Tschechische Moslems: Kopftuchverbot hierzulande kein Thema
Gleich eine Serie von Geiselnahmen beschäftigt derzeit die Weltöffentlichkeit. Außer der Ermordung von zwölf Nepalesen im Irak und der Geiselnahme in einer Schule in Südrussland stehen zwei im Irak entführte französische Journalisten im Zentrum der Aufmerksamkeit. Anlass der Geiselnahme: Das Kopftuchverbot an französischen Schulen, das diese Woche in Kraft getreten ist und dessen Abschaffung die Entführer fordern. Wie sieht die entsprechende Rechtslage eigentlich in Tschechien aus? Und welche Erfahrungen machen tschechische Moslems im Spannungsfeld von gesellschaftlicher Akzeptanz daheim und Berichten über fundamentalistische Gewalt im Ausland? Gerald Schubert hat sich erkundigt:
Etwa zehn- bis fünfzehntausend Moslems leben derzeit in Tschechien. Die meisten davon sind Ausländer und oft nur vorübergehend im Land. Rechtlich gesehen ist der Islam hierzulande nicht als Religionsgemeinschaft verankert, die verschiedenen moslemischen Organisationen sind einfach als Vereine registriert. Im Gegensatz zu anderen Ländern, wo Moslems einen weitaus größeren Anteil an der Gesamtbevölkerung stellen, stößt der Islam hier ansonsten kaum auf juristische Barrieren. Diskussionen wie die über das französische Kopftuchverbot werden jedoch auch von den tschechischen Moslems aufmerksam verfolgt. Vladimír Sánka, Direktor des islamischen Zentrums in Prag:
"Wir halten dieses Gesetz ganz allgemein gesehen für sehr schlecht. Es widerspricht der Religionsfreiheit, und auch den Integrationsbestrebungen in Europa. Glücklicherweise können wir in Tschechien bisher nichts Derartiges beobachten - nicht einmal Anzeichen. Hoffen wir also, dass in Zukunft hier nichts Vergleichbares auftauchen wird."
Doch abgesehen von der rechtlichen Situation: Im Alltagsleben tauchen sehr wohl hin und wieder Schwierigkeiten auf:
"Soweit ich weiß, haben moslemische Frauen, die Kopftücher tragen, schon vereinzelt Probleme - zum Beispiel bei der Arbeitssuche. Manchmal werden sie auch auf der Straße verbal angegriffen. Aber wie gesagt: Vonseiten des Staates gibt es hier bisher keine negativen Anzeichen."

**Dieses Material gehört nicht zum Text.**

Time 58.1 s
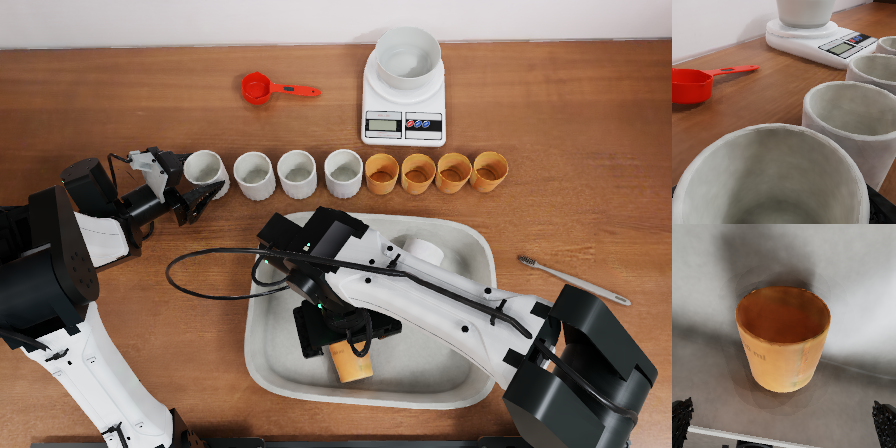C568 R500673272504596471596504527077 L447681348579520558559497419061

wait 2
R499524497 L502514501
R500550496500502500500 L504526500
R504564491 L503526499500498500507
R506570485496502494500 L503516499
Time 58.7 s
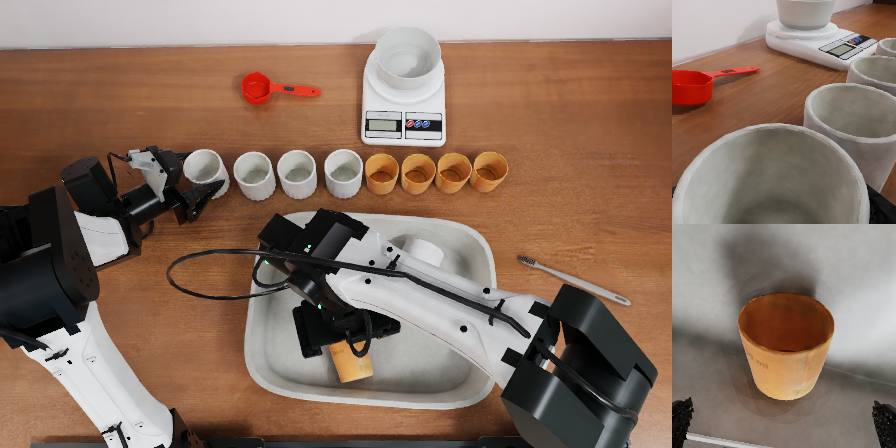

Die tschechischen Moslems übrigens waren erst im April mit einer ähnlichen Situation konfrontiert wie die französischen Moslems, die sich nun für ihre beiden entführten Landsleute einsetzen. Damals waren drei tschechische Journalisten im Irak als Geiseln genommen worden. Vladimír Sánka erinnert sich:
"Wir haben in dieser Causa versucht zu tun, was wir können. Direkte Kontakte in den Irak hatten wir natürlich nicht. Daher haben wir gemeinsam mit dem Außenministerium versucht, Briefe zu formulieren, in denen wir unseren Standpunkt dargelegt und die Entführer aufgefordert haben, die tschechischen Journalisten freizulassen. Mit diesen Briefen haben wir uns dann über das Außenministerium an die Gesellschaft islamischer Geistlicher im Irak gewandt, die, so hofften wir, vor Ort irgendeinen Einfluss haben könnten. Die Briefe sind bis zu ihnen gelangt und haben laut Aussage einiger Diplomaten sehr positiven Einfluss genommen. Also: Vielleicht hat das geholfen. Sicher wissen wir es aber nicht."